A new self-replicating campaign is saturating the npm ecosystem with spam packages. The worm, tracked as IndonesianFoods, is publishing new packages every 7–10 seconds and has already pushed 100,000+ releases with pseudo‑random names—often themed after Indonesian cuisine. While no malicious payload has been confirmed inside the packages to date, the automation and scale create material risk for software supply chains.
Scale and automation are overloading npm and security tooling
Security researcher Paul McCarthy first spotlighted the activity and launched a public tracker of related accounts and package counts. According to Sonatype, the earliest attempts date back to September 10, 2025 (e.g., fajar-donat9-breki), but replication logic did not meaningfully propagate at that time.
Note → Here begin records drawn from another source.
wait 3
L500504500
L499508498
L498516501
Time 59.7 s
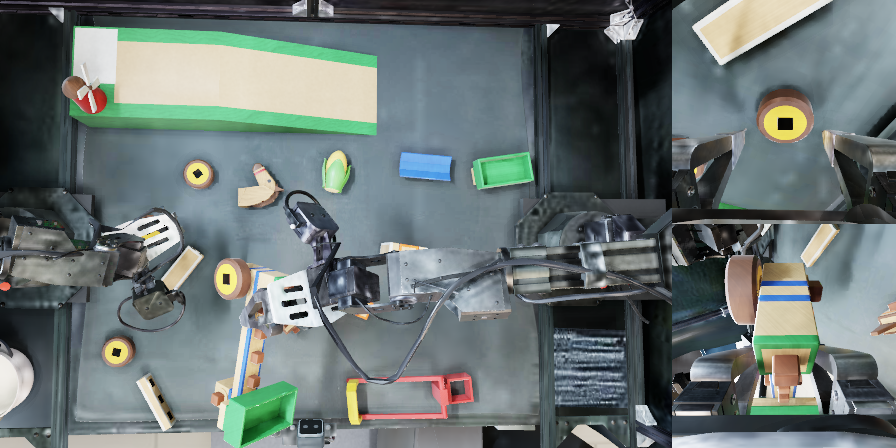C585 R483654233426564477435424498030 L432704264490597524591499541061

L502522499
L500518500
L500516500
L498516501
The current wave is unprecedented in pace and volume, “overloading multiple security systems.” For example, Amazon Inspector—surfacing issues via OSV advisories—is generating large alert volumes, and Sonatype recorded 72,000 new advisories in a single day, illustrating the alert-fatigue risk for defenders.
How the IndonesianFoods worm replicates across the registry
Researchers report the worm’s code resides in a single JavaScript file inside each package (auto.js or publishScript.js). It does not auto‑execute and avoids postinstall hooks. Activation requires a manual run, such as node auto.js. Once started, the script loops indefinitely: it removes “private”: true from package.json, generates a new name and version to evade duplicate filters, and issues an npm publish. The result is registry pollution, increased infrastructure load, and search-result contamination. If such packages are installed accidentally or pulled in as transitive dependencies, the likelihood of supply chain compromise rises.
Monetization hypothesis: exploiting TEA Protocol incentives
Endor Labs observed tea.yaml files in some packages containing credentials and wallet addresses, indicating an attempt to abuse the TEA Protocol—a blockchain platform that rewards open-source contributions with tokens. The suspected strategy is straightforward: more packages and higher measured “impact” can yield larger payouts. Analysts posit a staged evolution: in 2023, roughly 43,000 packages were seeded; in 2024, TEA-linked monetization was added; and by 2025 the self‑replication component turned IndonesianFoods into a worm. This pattern resembles a Sybil-style exploitation of incentive systems rather than classic data-theft malware.
Supply chain risk outlook and related worm activity
Although current samples show no backdoors or data exfiltration, the risk of a “hot payload swap” remains: an update or companion dependency could later deliver malicious code once defenders are desensitized by noise. Recent worms such as GlassWorm (OpenVSX and Visual Studio Code Marketplace) and Shai‑Hulud (hundreds of npm packages) reinforce a trend where low-complexity automation provides cover for more targeted attacks across open-source ecosystems.
Actionable defenses for developers and registries
Recommended controls for engineering teams
– Pin dependencies with lockfiles and restrict updates via allowlists.
– Proxy through a private registry (e.g., Verdaccio, Artifactory) and quarantine new or unverified packages.
– Enforce npm 2FA and use provenance/attestations where available.
– Default CI to –ignore-scripts and block arbitrary lifecycle hooks.
– Employ SCA and anomaly detection (e.g., Sonatype, Endor Labs, osv-scanner) to track suspicious publication patterns and dependency drift.
– Avoid wildcard and overly broad version ranges; limit caret/tilde expansion and reduce blind, registry‑wide searching.
Measures for registry operators and ecosystems
– Apply publish rate limiting, behavioral analytics, and automatic quarantine for bursty or templated package series.
– Strengthen maintainer verification and detect template-code farms for deduplication.
– Coordinate notifications across OSV and scanners to cut alert fatigue while preserving incident visibility.
IndonesianFoods underscores how high-volume “noise” can erode trust in the world’s largest JavaScript package registry and widen openings for targeted compromises. Organizations should reassess dependency hygiene, tighten publish and intake controls, and invest in anomaly detection now. Early adoption of these measures lowers the odds that the next wave of spam packages becomes the start of a genuine supply chain attack.